Next Permutation Algorithm

June 12, 2021

Python, as of v3.9.5, doesn’t have the equivalent of the C++ function std::next_permutation. This function rearranges elements into the next lexicographically greater permutation.

There is a permutation function in the itertools library, but it generates a permutation, not in lexicographic order. For example:

from itertools import permutation
# next permutation should be [3,1,2]
arr = [2,3,1]

p = permutation(arr)

# first result returns the input array (unchanged)
next(p) # (2, 3, 1)
next(p) # (2, 1, 3) NOT lexicographically greater
next(p) # (3, 2, 1) NOT lexicographically greater
next(p) # (3, 1, 2) correct answer

Lexicographic Ordering

Iterating from right to left, there will be a point when the elements start decreasing (i.e. the value at index i-1 is less). We’ll call this the pivot, and the portion from pivot to the right end the suffix.

pivot = 0

# iterate right-to-left
# Note: for loop stops one index before 0
for i in range(len(nums)-1, 0, -1):
    # check if next element is decreasing
    if nums[i-1] < nums[i]:
        pivot = i-1
        break

In the suffix, iterate from right to left (again), looking for the smallest value greater than or equal to the pivot. This value will be swapped with pivot.

# right-to-left, but stop before pivot
for j in range(len(nums)-1, pivot, -1):
    # swap if some number in suffix
    # is greater than pivot
    if nums[j] > nums[pivot]:
        nums[j], nums[pivot] = nums[pivot], nums[j]
        break

After swapping, the final thing left to do is reversing the suffix portion. We can do this in-place using two pointers and swapping.

l = pivot+1     # suffix start
r = len(nums)-1 # suffix end (always rightmost)

while l < r:
    nums[l], nums[r] = nums[r], nums[l]
    l += 1
    r -= 1

And the result will be the next lexicographically greater permutation.
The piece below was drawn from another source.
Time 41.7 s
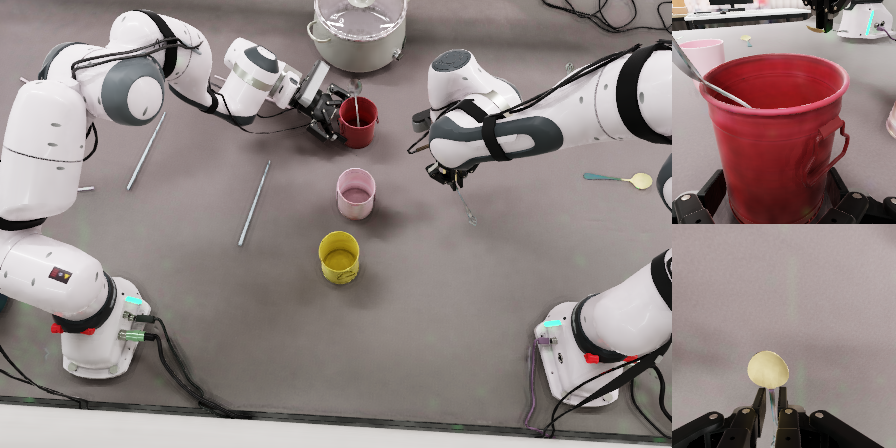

Below is the complete code:

def nextPermutation(nums):
    
    pivot = 0
    
    for i in range(len(nums)-1, 0, -1):
        if nums[i-1] < nums[i]:
            pivot = i-1
            break
    else:
        nums.sort()
        return nums
    
    for j in range(len(nums)-1, pivot, -1):
        if nums[j] > nums[pivot]:
            nums[j], nums[pivot] = nums[pivot], nums[j]
            break
    
    l = pivot+1
    r = len(nums)-1
    
    while l < r:
        
        nums[l], nums[r] = nums[r], nums[l]
        
        l += 1
        r -= 1
    
    return nums